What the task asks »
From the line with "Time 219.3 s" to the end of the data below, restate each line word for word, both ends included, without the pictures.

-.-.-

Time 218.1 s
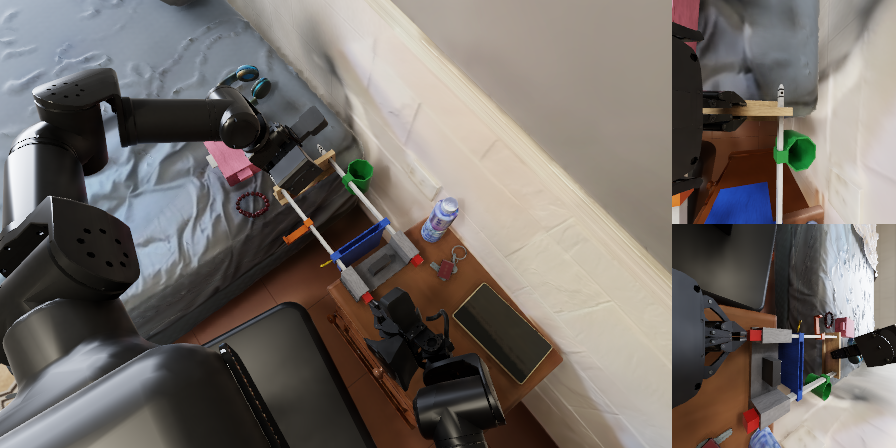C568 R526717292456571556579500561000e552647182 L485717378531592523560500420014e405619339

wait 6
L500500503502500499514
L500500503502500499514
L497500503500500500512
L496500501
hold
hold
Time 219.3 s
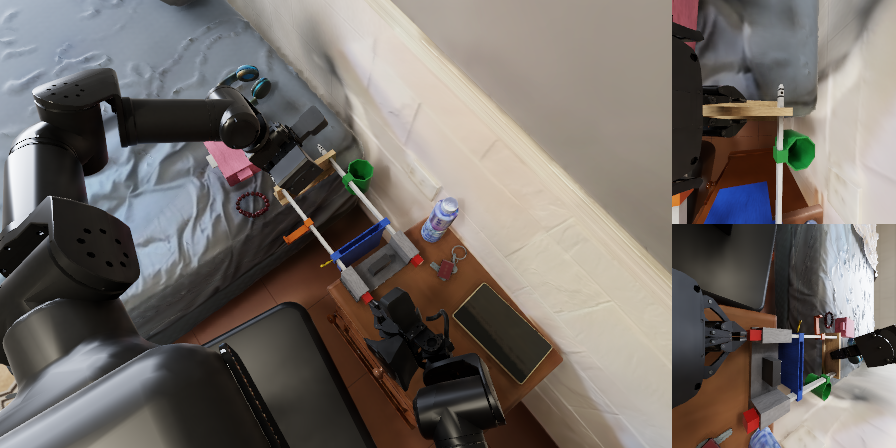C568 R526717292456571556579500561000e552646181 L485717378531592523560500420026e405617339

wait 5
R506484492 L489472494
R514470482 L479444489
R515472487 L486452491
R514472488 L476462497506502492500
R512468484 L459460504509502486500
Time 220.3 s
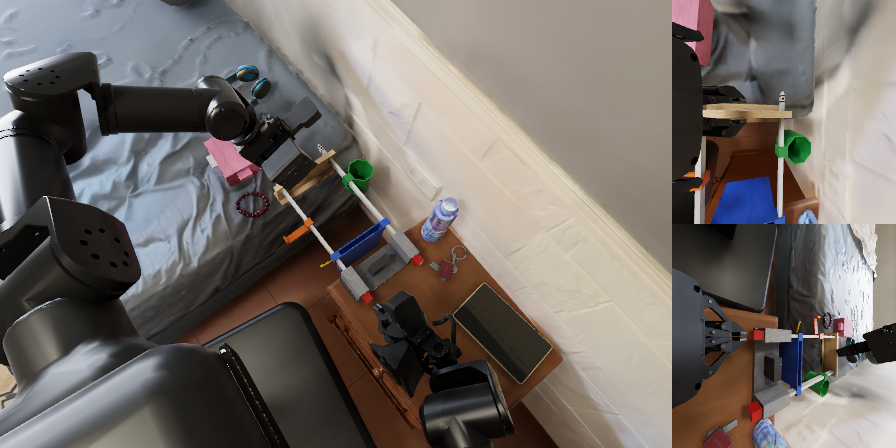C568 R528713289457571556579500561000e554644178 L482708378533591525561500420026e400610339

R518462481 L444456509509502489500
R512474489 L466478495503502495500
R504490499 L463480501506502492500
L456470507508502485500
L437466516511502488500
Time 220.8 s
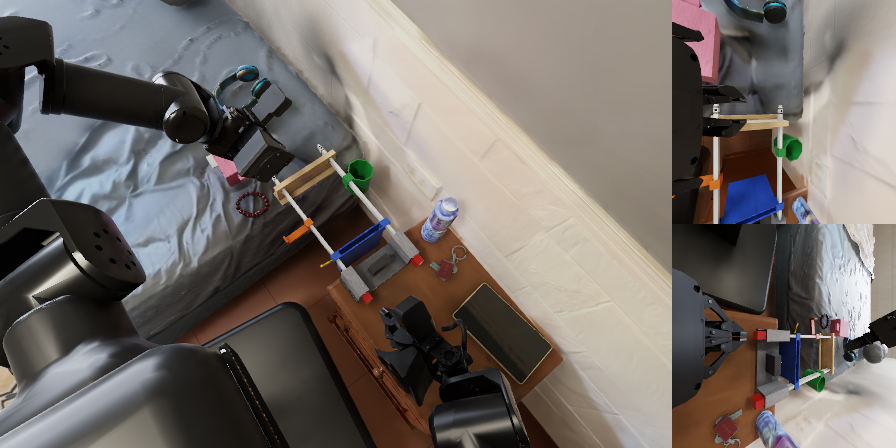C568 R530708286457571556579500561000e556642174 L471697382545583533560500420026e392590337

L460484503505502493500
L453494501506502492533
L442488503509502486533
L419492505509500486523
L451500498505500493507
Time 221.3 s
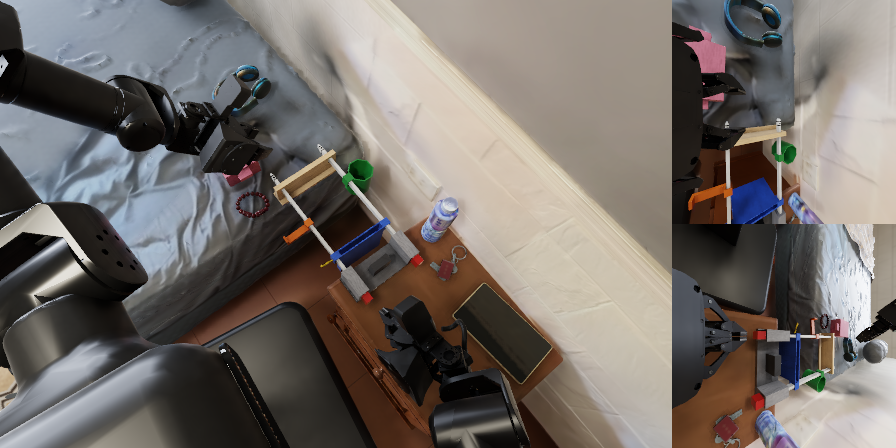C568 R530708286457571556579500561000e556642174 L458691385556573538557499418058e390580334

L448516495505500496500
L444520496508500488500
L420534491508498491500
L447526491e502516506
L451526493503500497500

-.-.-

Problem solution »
Time 219.3 s
C568 R526717292456571556579500561000e552646181 L485717378531592523560500420026e405617339

wait 5
R506484492 L489472494
R514470482 L479444489
R515472487 L486452491
R514472488 L476462497506502492500
R512468484 L459460504509502486500
Time 220.3 s
C568 R528713289457571556579500561000e554644178 L482708378533591525561500420026e400610339

R518462481 L444456509509502489500
R512474489 L466478495503502495500
R504490499 L463480501506502492500
L456470507508502485500
L437466516511502488500
Time 220.8 s
C568 R530708286457571556579500561000e556642174 L471697382545583533560500420026e392590337

L460484503505502493500
L453494501506502492533
L442488503509502486533
L419492505509500486523
L451500498505500493507
Time 221.3 s
C568 R530708286457571556579500561000e556642174 L458691385556573538557499418058e390580334

L448516495505500496500
L444520496508500488500
L420534491508498491500
L447526491e502516506
L451526493503500497500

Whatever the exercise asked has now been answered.